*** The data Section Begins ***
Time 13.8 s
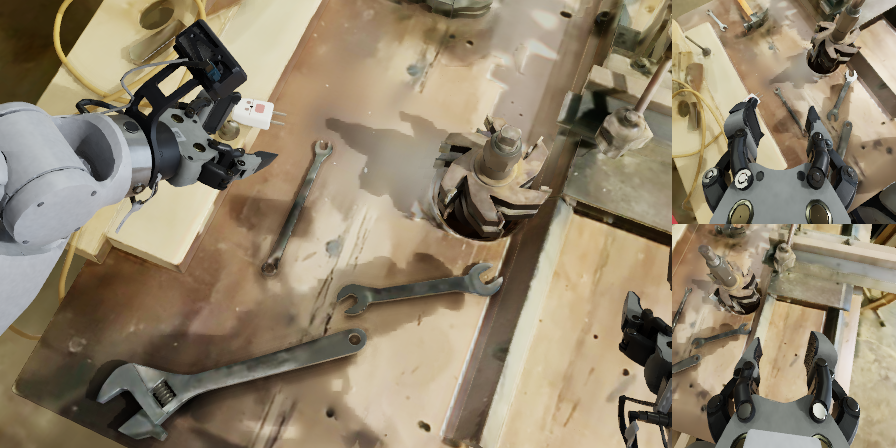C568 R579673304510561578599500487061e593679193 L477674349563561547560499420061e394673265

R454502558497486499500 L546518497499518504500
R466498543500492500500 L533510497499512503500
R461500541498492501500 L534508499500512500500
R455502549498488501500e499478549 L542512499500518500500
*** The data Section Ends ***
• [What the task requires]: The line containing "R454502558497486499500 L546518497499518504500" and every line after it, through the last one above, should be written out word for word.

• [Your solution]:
R454502558497486499500 L546518497499518504500
R466498543500492500500 L533510497499512503500
R461500541498492501500 L534508499500512500500
R455502549498488501500e499478549 L542512499500518500500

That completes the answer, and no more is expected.